At the beginning of the 20th century Tincani gathered around her a group of Dominican Tertiaries who were college students or teachers, intending an incisive and sympathetic presence of consecrated personalities in state schools and in society.
Maturing together in the Dominican spirituality by prayer and study, Tincani and her companions made their first consecration on April 30, 1917 in the cell of St. Dominic in St. Sabina, Rome.
Pope Benedict XV (1918) encouraged them and Pius XI (1923), appreciating the project of the “Union St. Catherine of Siena”, added to it the specification "of School Missionaries" to express clearly their individual apostolate in the midst of society.
Some of the first Missionaries in those days settled themselves in the Dominican Convent of St. Dominic in Gubbio and opened a high school there to begin community life and to experience together the teaching mission.
Fr. Ludwig Theissling, Master of the Order of Preachers, approved the first Rule (1919) and aggregated the Union to the Order (July 22, 1924).
Union obtained the diocesan recognition of the Bishop of Gubbio on August 4, 1924 and first professions were made on August 28 of the same year. First pontifical approval was in 1935 obtained and definitive approval on January 25, 1943.
In addition to institutional insertion in public schools and in individual apostolic activities through liberal professions and different fields of education in Italy and in other countries, the Union has taken initiatives in the line of formation: a school of Theology for lay people (1913), today “Mater Ecclesiae” linked to the Pontifical University of St.
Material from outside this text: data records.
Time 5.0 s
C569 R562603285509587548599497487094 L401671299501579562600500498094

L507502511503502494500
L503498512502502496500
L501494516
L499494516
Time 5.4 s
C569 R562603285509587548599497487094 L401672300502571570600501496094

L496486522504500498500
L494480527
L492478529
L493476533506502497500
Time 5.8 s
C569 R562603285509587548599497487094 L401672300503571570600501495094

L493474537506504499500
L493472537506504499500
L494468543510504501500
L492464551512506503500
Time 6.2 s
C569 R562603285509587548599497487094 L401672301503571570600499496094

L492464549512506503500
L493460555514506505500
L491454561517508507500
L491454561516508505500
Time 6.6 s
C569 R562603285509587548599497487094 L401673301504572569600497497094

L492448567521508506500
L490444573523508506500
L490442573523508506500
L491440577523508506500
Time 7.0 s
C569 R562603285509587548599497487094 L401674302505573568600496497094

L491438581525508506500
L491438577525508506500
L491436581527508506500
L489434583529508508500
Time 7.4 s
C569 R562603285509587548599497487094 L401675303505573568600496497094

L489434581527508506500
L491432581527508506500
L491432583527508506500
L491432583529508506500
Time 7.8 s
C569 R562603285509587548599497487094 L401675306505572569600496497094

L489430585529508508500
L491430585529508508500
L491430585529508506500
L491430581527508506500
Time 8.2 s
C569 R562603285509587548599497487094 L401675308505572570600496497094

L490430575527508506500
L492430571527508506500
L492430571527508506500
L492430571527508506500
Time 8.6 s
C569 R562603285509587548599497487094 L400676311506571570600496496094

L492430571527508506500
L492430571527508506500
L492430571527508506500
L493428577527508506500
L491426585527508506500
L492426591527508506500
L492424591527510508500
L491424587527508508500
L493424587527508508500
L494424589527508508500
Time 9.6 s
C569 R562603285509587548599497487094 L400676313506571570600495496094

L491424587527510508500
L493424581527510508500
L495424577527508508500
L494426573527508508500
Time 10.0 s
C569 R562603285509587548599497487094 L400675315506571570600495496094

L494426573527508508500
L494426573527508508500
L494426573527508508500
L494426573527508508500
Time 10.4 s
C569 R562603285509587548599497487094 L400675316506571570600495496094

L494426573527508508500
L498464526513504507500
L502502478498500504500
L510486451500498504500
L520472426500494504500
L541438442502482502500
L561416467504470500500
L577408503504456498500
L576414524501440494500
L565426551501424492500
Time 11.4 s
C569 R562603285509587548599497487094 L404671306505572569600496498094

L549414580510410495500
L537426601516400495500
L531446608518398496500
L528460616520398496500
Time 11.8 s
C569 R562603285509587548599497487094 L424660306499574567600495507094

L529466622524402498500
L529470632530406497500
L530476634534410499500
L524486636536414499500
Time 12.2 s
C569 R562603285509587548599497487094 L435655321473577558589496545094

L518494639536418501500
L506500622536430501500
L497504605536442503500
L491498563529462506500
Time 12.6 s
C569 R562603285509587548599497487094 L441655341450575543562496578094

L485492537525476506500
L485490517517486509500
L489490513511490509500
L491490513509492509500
Thomas Aquinas in Rome; residences for students in different countries (Italy, Pakistan, India, Poland); foundation of the “Magistero Maria SS Assunta” (1939) in Rome, today Free University “Maria SS. Assunta” (LUMSA), for forming formators and professionals, and the school “Sedes Sapientiae” (1945-1972) for professional formation of religious teachers. Since 1963 Union took charge of the “National (now International) Centre for Catherinian Studies” in Rome. In 1966 in Bologna a Youth Library was established, which in 1981 became the "Carlo Tincani’s Institute”, managing the "Free University for adults and the elderly".
Union’s international venture witnessed its growth with the foundation of communities in Pakistan (1948), India (1967), Holland (1981) and Poland (1990). In the social transformations of an increasingly interconnected world, the Dominican charisma of the Union offers to the Missionaries its most diverse possibilities of implementation in solidarity with their contemporaries.